Promuovere la crescita e l'occupazione: un piano d'azione per raddoppiare il commercio elettronico in Europa entro il 2015

Bruxelles, 11 gennaio 2012 – Lo sviluppo del commercio elettronico e dei servizi on-line rappresenta un potenziale significativo, portatore di effetti benefici sul piano economico, sociale e societale. L'economia di internet crea 2,6 posti di lavoro per ciascun posto di lavoro andato perduto nei settori "tradizionali" e amplia la scelta dei consumatori, anche nelle zone rurali o isolate. I risparmi realizzati grazie ai prezzi inferiori praticati on-line e alla più ampia scelta di prodotti e servizi disponibili sono stimati a 11,7 miliardi di euro, ossia allo 0,12% del PIL europeo.

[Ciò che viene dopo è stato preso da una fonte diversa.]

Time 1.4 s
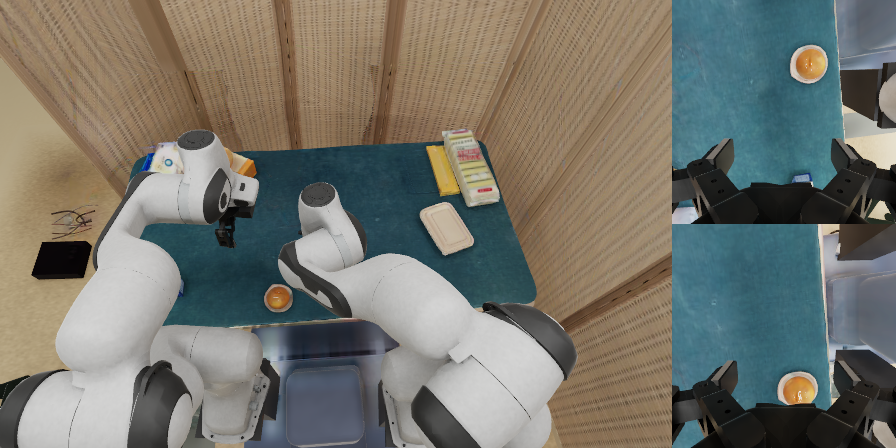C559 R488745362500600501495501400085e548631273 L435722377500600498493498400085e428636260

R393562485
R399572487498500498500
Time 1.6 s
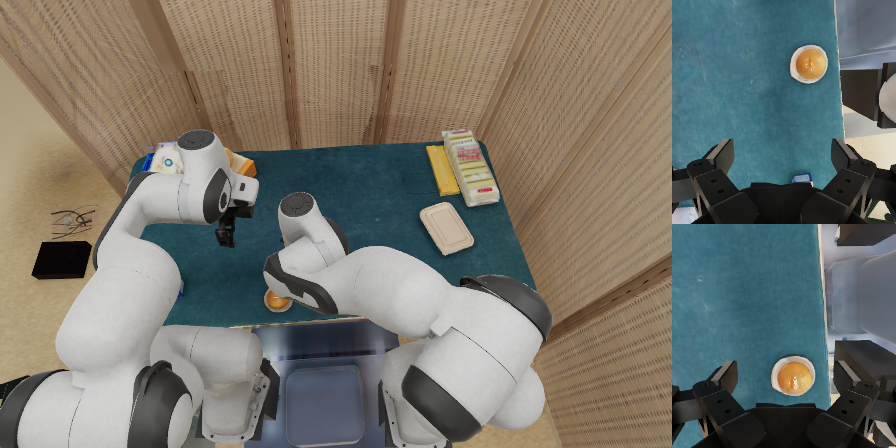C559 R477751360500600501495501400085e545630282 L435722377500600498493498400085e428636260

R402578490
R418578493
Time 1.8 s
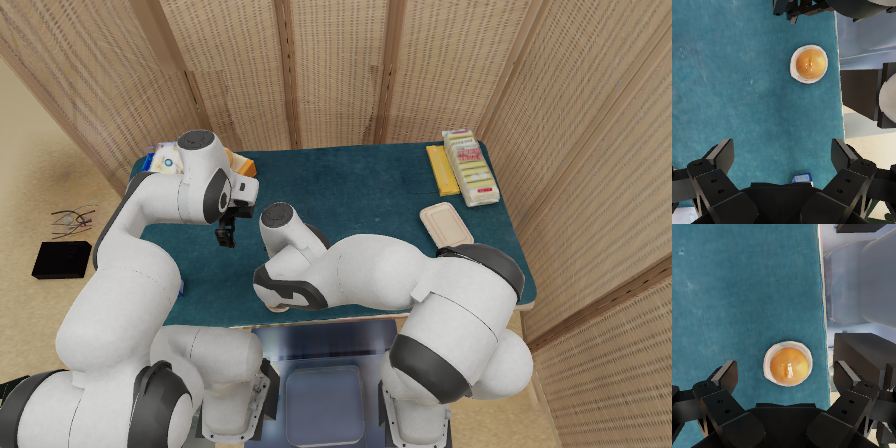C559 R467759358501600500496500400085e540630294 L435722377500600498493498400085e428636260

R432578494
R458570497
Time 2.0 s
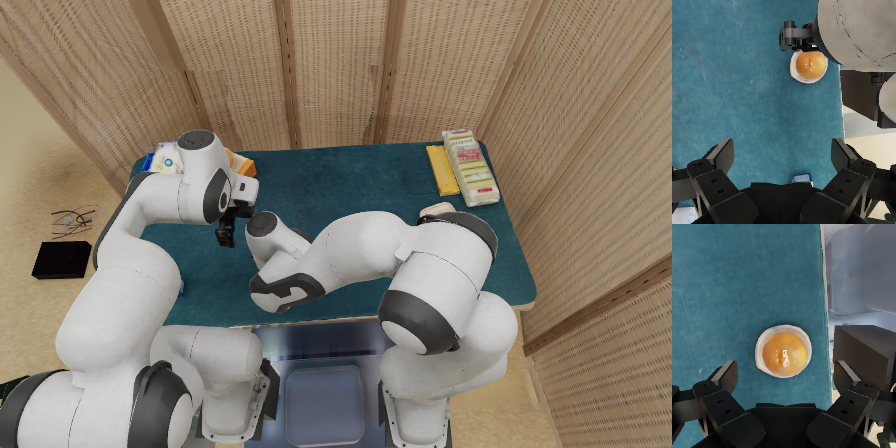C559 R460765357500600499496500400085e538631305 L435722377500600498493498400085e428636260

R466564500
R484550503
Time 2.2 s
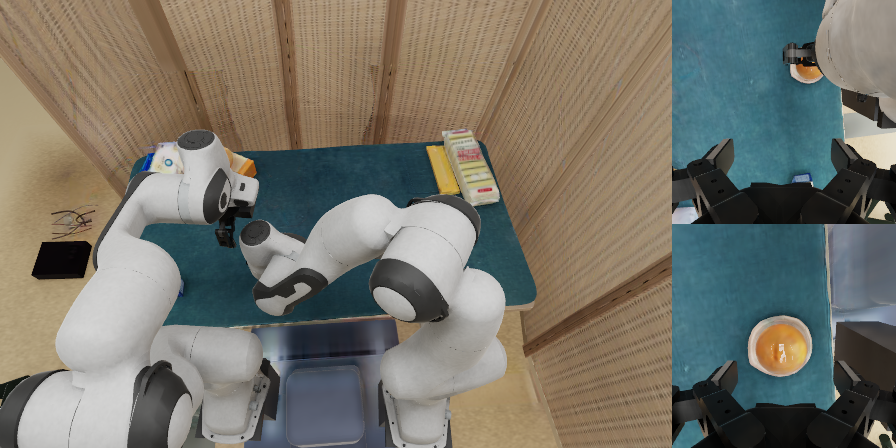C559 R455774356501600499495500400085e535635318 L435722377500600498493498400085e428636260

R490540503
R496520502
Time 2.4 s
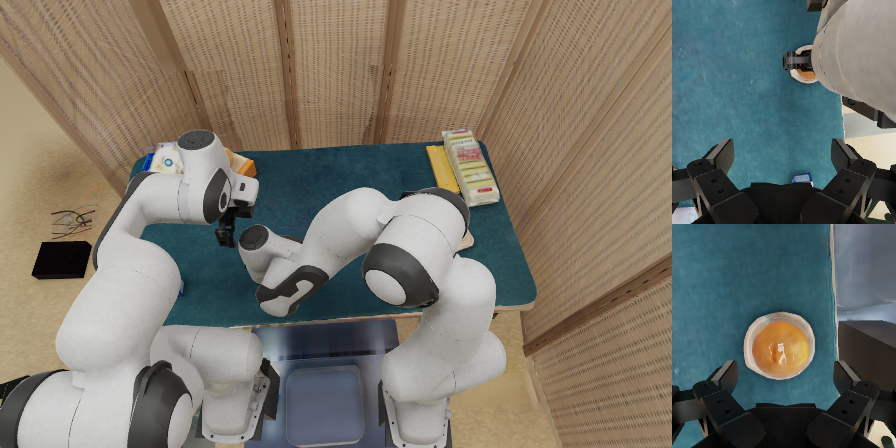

Se il commercio elettronico rappresentasse il 15% del commercio al dettaglio e se gli ostacoli al mercato interno fossero eliminati, i risparmi per i consumatori potrebbero toccare i 204 miliardi di euro, ossia l'1,7% del PIL europeo1. La Commissione europea, tuttavia, ha constatato che i consumatori e le imprese sono restii ad usare senza remore i servizi on-line a causa di una serie di problemi: le regole applicabili spesso non sono conosciute o lo sono in maniera incerta, le offerte sono scarsamente trasparenti e difficilmente comparabili, i pagamenti e le modalità di consegna sono spesso costosi e inadeguati2.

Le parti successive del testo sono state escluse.